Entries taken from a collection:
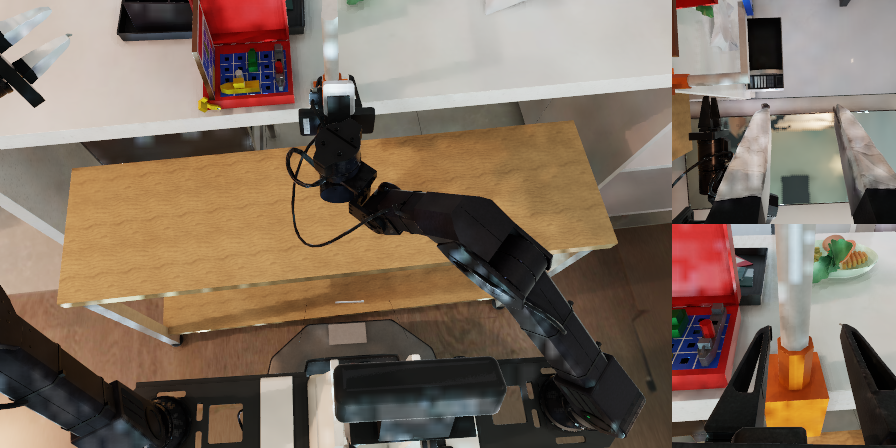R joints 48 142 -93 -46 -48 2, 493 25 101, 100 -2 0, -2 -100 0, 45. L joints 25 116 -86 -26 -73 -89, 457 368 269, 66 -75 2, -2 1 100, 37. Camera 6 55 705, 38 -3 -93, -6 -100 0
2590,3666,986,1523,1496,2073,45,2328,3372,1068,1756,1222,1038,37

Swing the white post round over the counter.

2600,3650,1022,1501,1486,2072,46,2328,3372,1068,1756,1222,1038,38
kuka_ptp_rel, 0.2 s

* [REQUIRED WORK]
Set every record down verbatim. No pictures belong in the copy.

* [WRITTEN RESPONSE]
R joints 48 142 -93 -46 -48 2, 493 25 101, 100 -2 0, -2 -100 0, 45. L joints 25 116 -86 -26 -73 -89, 457 368 269, 66 -75 2, -2 1 100, 37. Camera 6 55 705, 38 -3 -93, -6 -100 0
2590,3666,986,1523,1496,2073,45,2328,3372,1068,1756,1222,1038,37

Swing the white post round over the counter.

2600,3650,1022,1501,1486,2072,46,2328,3372,1068,1756,1222,1038,38
kuka_ptp_rel, 0.2 s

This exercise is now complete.